Open kaselby opened 2 years ago

kaselby commented 2 years ago

In previous issues I saw mention of an implementation of this focused on images or segmentation maps. This would be extremely helpful for a project I am currently working on, but I don't see ImagesLoss in the code anywhere. The previous comments said it might be finished/added by early 2020 - am I just missing it, or was this never finished?

If it is still unfinished, would you be able to post the unfinished implementation so I can try to work with it? However unfinished it is, I'm sure it will certainly be better than whatever I try to implement from scratch myself.

jeanfeydy commented 2 years ago

Hi @krylea,

Thanks for your interest in the library! The proper integration of ImagesLoss is still WIP: unfortunately, I had to prioritize other works during the Covid years to secure a permanent academic job, which delayed the development for several years... But I am back to active coding now (in the ot_api branch) and will finally release all these features this summer. Until then, you may be interested by the geomloss/sinkhorn_images.py file that provides the "unofficial" implementation that you are looking for :-)

Best regards, And good luck for your project, Jean

pietz commented 2 years ago

When you say "images" you're referring to distributions in pixel space such as segmentation masks or heatmaps, correct? Because that's also what I'm looking for at the moment.
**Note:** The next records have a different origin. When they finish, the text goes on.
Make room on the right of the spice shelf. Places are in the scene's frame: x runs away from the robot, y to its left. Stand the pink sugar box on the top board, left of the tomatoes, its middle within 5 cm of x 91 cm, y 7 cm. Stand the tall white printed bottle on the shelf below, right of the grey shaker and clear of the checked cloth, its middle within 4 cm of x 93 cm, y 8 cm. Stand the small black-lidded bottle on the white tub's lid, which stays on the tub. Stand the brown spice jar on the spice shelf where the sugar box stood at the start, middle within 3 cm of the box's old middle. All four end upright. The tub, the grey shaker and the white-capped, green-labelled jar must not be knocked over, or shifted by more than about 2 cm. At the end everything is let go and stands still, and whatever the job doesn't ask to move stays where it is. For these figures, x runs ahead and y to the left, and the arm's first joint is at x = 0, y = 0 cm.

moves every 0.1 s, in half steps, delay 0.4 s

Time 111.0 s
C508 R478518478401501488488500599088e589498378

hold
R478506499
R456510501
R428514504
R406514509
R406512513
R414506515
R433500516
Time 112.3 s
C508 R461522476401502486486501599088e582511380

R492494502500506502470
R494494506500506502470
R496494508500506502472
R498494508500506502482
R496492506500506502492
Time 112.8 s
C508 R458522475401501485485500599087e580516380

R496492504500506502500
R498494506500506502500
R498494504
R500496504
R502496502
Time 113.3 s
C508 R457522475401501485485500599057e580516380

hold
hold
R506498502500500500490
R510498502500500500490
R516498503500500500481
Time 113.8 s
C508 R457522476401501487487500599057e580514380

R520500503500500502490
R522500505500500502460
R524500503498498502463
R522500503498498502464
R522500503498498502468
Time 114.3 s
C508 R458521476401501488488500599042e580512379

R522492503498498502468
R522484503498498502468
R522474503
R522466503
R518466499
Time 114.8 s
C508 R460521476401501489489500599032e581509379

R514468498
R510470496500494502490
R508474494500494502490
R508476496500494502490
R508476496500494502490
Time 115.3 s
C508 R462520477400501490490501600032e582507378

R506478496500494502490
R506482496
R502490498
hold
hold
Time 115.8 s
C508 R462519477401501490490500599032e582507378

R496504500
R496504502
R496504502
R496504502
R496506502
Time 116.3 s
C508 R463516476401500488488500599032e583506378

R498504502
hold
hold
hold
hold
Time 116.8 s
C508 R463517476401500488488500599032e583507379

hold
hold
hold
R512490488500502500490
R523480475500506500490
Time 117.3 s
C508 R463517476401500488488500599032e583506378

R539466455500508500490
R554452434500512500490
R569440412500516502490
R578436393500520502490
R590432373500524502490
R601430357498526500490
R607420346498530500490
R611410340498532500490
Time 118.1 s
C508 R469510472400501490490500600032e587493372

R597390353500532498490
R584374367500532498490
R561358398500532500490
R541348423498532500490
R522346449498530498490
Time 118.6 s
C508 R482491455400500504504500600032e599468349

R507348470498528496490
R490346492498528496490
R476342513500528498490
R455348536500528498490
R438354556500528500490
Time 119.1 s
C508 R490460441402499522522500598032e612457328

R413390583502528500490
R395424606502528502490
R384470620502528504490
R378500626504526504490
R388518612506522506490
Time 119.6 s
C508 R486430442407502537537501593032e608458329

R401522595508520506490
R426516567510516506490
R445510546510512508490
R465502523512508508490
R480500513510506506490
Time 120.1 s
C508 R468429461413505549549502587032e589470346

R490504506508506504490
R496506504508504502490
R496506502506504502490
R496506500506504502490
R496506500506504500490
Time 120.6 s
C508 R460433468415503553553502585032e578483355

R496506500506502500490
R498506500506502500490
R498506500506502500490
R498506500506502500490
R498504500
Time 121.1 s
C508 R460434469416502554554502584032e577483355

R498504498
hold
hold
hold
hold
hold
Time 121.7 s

Thanks for your hard work!

jeanfeydy commented 2 years ago

Hi @pietz,

Yes indeed: density maps on 1D/2D/3D grids. I agree that this is a misleading terminology, since manipulating density is quite different to manipulating intensities (= what we tend to think about when we talk about natural images). From a mathematical perspective, the difference is in the impact of dilations/contractions on the domain: density values get scaled by the inverse of the local scaling factor (the Jacobian) to keep a constant sum on the domain, while intensities stay constant locally.

Optimal transport is all about densities - and so is GeomLoss for the time being. Extending these tools to intensities would be very useful, but I am not aware of a fully satisfying and tractable solution in the literature as of 2022.

Best regards, Jean

Perian-Yan commented 1 year ago

Hi, thank you for your great work!

If ImageLoss is still WIP, is there a workaround to use SampleLoss for density maps?